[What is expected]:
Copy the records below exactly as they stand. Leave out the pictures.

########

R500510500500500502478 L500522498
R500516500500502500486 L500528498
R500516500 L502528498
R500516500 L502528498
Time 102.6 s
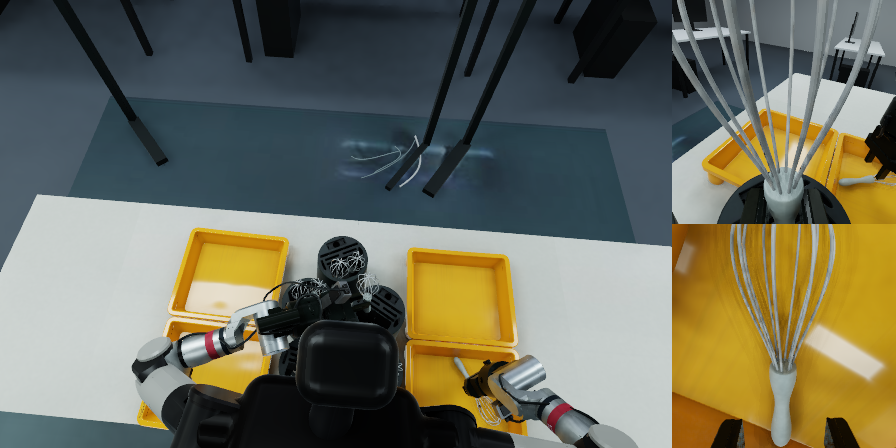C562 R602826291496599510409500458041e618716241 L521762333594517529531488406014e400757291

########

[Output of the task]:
R500510500500500502478 L500522498
R500516500500502500486 L500528498
R500516500 L502528498
R500516500 L502528498
Time 102.6 s
C562 R602826291496599510409500458041e618716241 L521762333594517529531488406014e400757291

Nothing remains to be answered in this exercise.